Les forces de sécurité sont restées passives et se sont abstenues d’intervenir lors d’une attaque violente contre des chrétiens coptes à Louxor, écrit Amnesty International dans une synthèse publiée le 23 juillet. Lors de ces violences interconfessionnelles, les forces de sécurité ont abandonné six hommes assiégés à la merci d’une foule en colère ; quatre ont été tués et un autre hospitalisé.
Au cours d’une attaque qui a duré 18 heures le 5 juillet, quatre chrétiens coptes ont été tués et quatre autres grièvement blessés. Une foule en colère, armée de barres métalliques, de couteaux, de branches d’arbre et de marteaux, a pris d’assaut des maisons et des commerces appartenant à des Coptes à Nagah Hassan, à 18 kilomètres à l’ouest de Louxor, après que le cadavre d’un musulman a été découvert près d’habitations de familles chrétiennes. Malgré les multiples appels à l’aide des habitants et des chefs religieux, les forces de sécurité présentes sur les lieux n’ont que timidement tenté de mettre fin aux violences et les renforts suffisants ne sont pas arrivés.
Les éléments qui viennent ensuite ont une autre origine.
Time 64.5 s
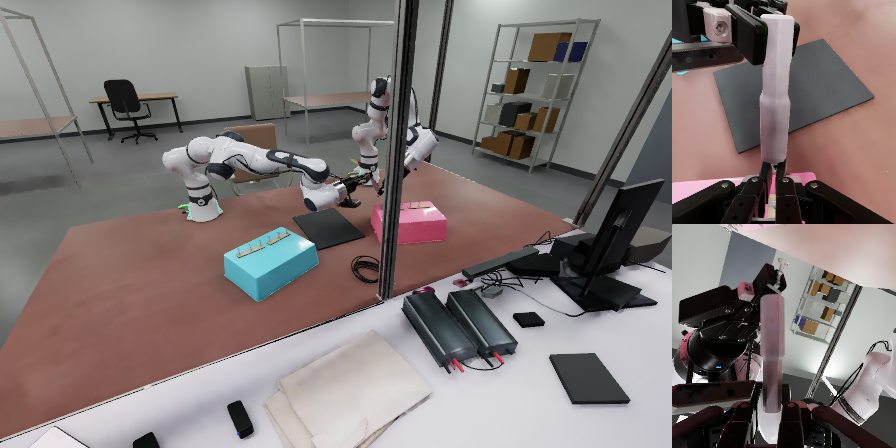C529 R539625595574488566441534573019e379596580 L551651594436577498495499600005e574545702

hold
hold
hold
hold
« Il est scandaleux que cette attaque ait pu se dérouler avec une telle violence sans intervention. Amnesty International a recensé par le passé toute une série de cas où les forces de sécurité égyptiennes ont recouru à une force inutile ou ont utilisé des balles réelles lors de manifestations ; pourtant, cette fois-ci, elles n’ont pas bougé, lors même que des vies étaient menacées, a indiqué Hassiba Hadj Sahraoui, directrice adjointe du programme Afrique du Nord et Moyen-Orient d’Amnesty International.
« Une enquête indépendante, exhaustive et impartiale doit être diligentée sur les événements de Louxor et la réponse tout à fait inappropriée des forces de l’ordre face à cette attaque. »
Les violences ont démarré à trois heures du matin, peu après la découverte du cadavre d’un musulman non loin d’habitations de chrétiens. Sa famille a accusé un copte du quartier d’être responsable de sa mort. À midi, plus de 100 maisons de familles chrétiennes avaient été attaquées, et notamment pillées et incendiées. Des habitants du quartier ont affirmé avoir appelé les numéros d’urgence de la police et de l’armée pendant toute la journée, mais en vain. Des dignitaires religieux locaux ont également contacté d’autres responsables de la sécurité.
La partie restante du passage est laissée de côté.